A protocol integrating remote patient monitoring patient reported outcomes and cardiovascular biomarkers

NPJ Digit Med. 2019 Sep 3:2:84. doi: 10.1038/s41746-019-0145-6. eCollection 2019.

Abstract

We describe the protocol, design, and methodology of the Prediction, Risk, and Evaluation of Major Adverse Cardiac Events (PRE-MACE) study as a multicomponent remote patient monitoring in cardiology. Using biosensor, biomarkers, and patient-reported outcomes in participants with stable ischemic heart disease, the PRE-MACE study is designed to measure cross-sectional correlations and establish the ability of remote monitoring to predict major adverse cardiovascular event (MACE) biomarkers and incident MACE at baseline and 12-month follow-up. It will further assess the adherence and cost-effectiveness of remote monitoring and blood sampling over the initial months. Despite medication and lifestyle changes, patients with cardiovascular disease can experience MACE due to undertreatment, poor adherence, or failure to recognize clinical or biochemical changes that presage MACE. Identifying patients using remote monitoring to detect MACE forerunners has potential to improve outcomes, avoid MACE, and reduce resource utilization.
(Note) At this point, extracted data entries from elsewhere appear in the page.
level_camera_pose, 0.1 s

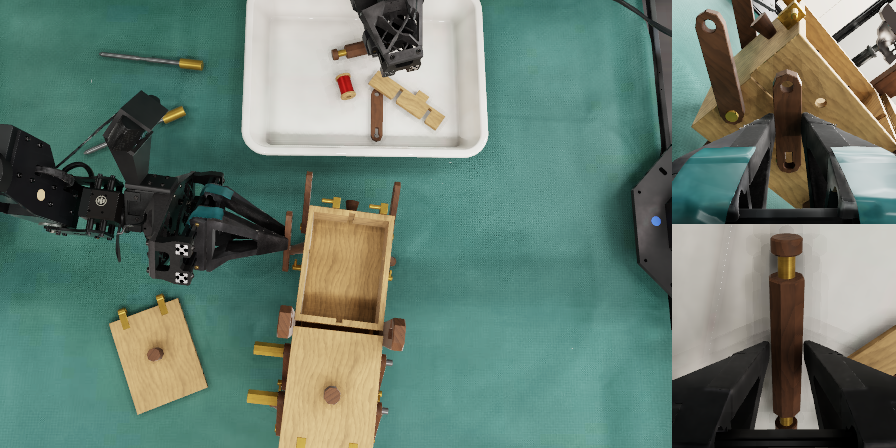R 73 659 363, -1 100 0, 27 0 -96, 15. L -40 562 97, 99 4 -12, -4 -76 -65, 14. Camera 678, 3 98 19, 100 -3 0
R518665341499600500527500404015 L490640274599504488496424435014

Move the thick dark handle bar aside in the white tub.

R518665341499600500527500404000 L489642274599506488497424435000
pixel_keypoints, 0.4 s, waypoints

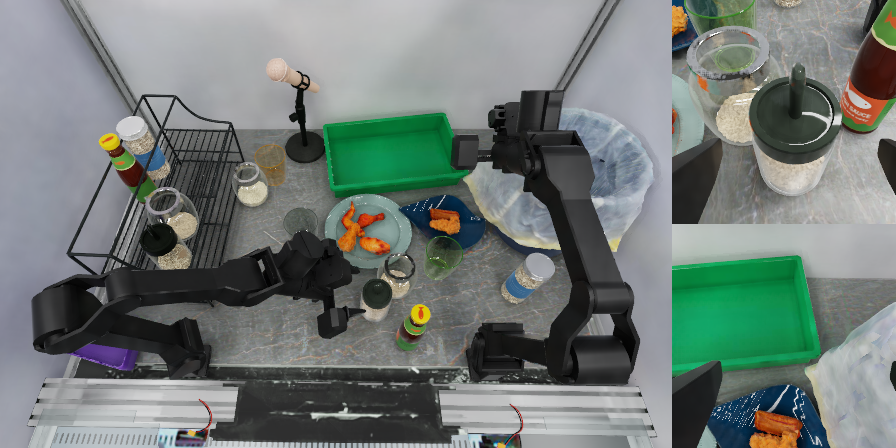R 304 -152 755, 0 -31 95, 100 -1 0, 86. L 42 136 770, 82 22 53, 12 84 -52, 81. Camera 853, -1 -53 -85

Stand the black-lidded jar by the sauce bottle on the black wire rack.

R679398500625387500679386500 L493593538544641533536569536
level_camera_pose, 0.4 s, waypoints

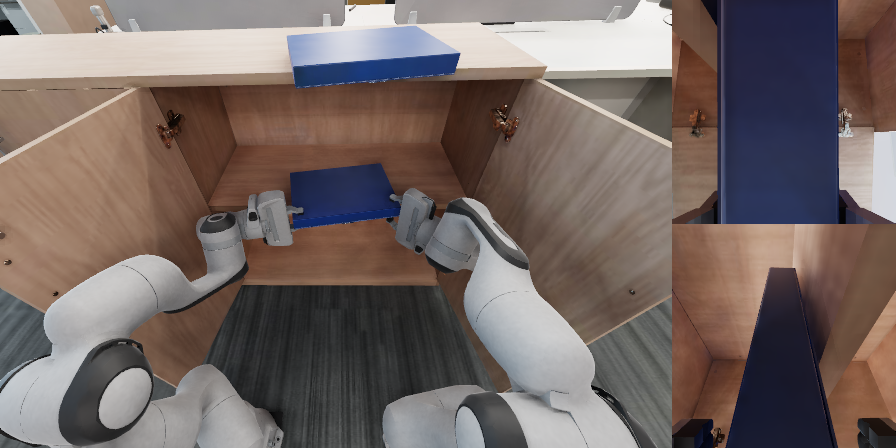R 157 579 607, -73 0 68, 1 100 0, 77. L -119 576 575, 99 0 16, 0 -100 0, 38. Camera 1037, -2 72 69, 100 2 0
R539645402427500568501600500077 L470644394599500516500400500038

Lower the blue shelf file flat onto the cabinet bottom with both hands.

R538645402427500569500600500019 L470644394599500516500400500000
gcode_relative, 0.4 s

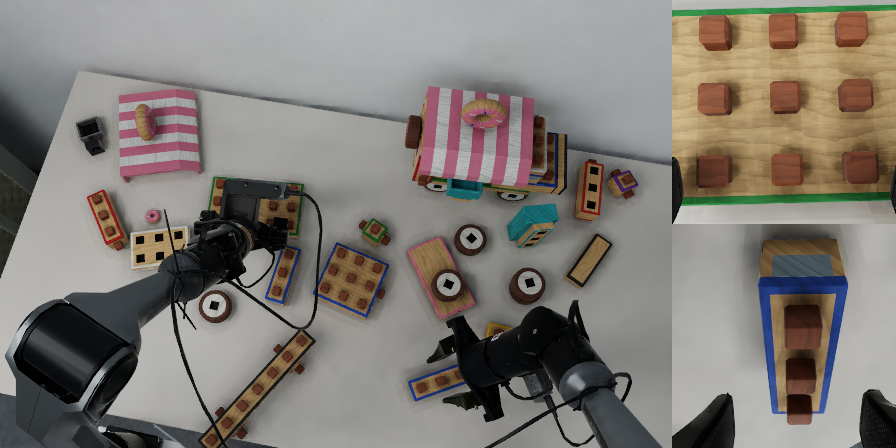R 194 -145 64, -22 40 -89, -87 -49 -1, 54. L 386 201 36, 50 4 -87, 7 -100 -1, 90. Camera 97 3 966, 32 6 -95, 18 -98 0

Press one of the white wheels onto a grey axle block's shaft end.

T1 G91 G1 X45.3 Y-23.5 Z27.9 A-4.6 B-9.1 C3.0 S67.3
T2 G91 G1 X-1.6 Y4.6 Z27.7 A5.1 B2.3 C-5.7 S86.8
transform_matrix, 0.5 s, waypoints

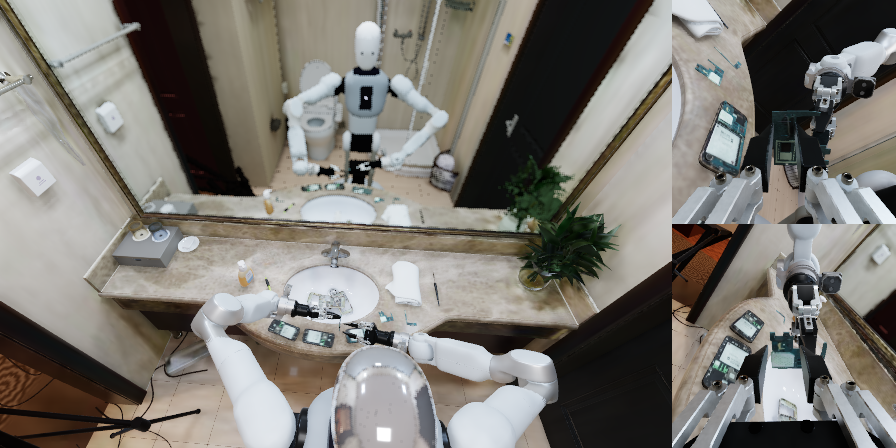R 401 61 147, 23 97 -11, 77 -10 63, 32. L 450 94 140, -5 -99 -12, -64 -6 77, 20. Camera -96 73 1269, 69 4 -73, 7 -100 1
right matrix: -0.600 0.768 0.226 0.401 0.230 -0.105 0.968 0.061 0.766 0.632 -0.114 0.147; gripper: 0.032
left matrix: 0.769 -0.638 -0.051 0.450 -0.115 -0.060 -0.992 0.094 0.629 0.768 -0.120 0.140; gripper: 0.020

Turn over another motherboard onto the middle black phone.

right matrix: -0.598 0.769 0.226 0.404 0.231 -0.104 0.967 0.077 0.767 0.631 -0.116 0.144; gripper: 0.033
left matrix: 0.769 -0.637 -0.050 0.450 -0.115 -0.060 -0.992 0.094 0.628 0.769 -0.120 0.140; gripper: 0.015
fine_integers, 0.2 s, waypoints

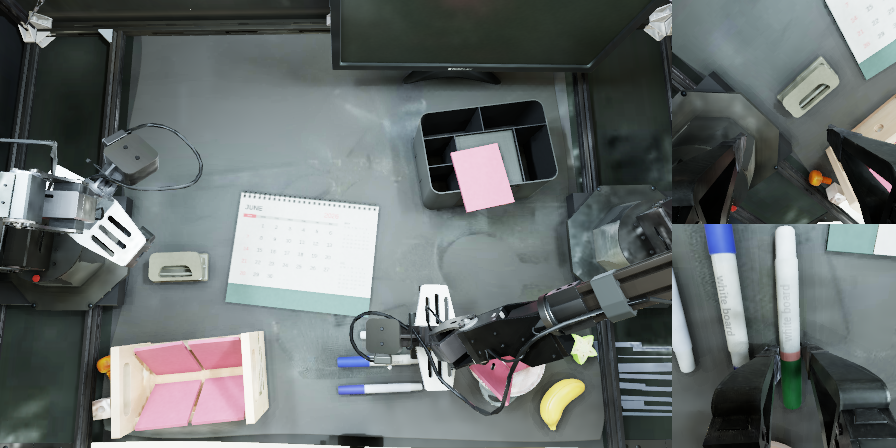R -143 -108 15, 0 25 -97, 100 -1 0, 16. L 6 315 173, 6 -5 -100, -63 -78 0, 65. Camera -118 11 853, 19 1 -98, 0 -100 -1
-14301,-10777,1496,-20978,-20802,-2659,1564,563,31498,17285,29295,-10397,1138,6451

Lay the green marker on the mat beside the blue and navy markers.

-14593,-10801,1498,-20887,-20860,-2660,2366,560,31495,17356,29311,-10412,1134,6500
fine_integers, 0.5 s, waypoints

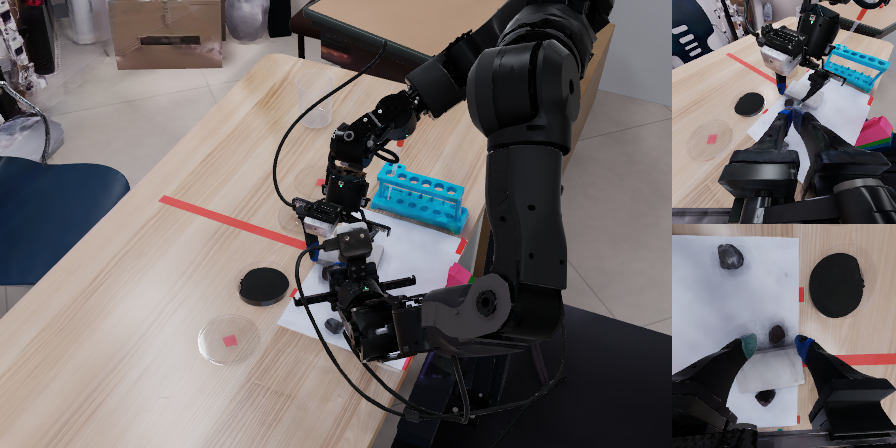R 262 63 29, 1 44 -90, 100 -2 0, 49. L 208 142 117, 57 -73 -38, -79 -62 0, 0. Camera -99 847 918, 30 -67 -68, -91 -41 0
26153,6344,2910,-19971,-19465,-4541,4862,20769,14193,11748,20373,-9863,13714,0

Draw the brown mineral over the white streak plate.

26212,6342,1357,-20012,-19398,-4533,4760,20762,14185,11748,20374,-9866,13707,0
Data collection will include: (1) continuous remote monitoring using wearable biosensors; (2) biomarker measurements using plasma and at-home micro-sampling blood collection; and (3) patient-reported outcomes to monitor perceived stress, anxiety, depression, and health-related quality of life. Two hundred participants will be followed for 90 days with a subset (n = 80) monitored for 180 days. All participants will be followed up for MACE at 12 months.The PRE-MACE study will utilize remote monitoring with biosensors, biomarkers, and patient-reported outcomes to identify intermediate biomarkers of MACE in patients with stable ischemic heart disease. If shown to be effective, this intervention can be utilized between health visits to predict MACE and reduce financial impact of MACE.

Keywords: Cardiovascular diseases; Predictive markers.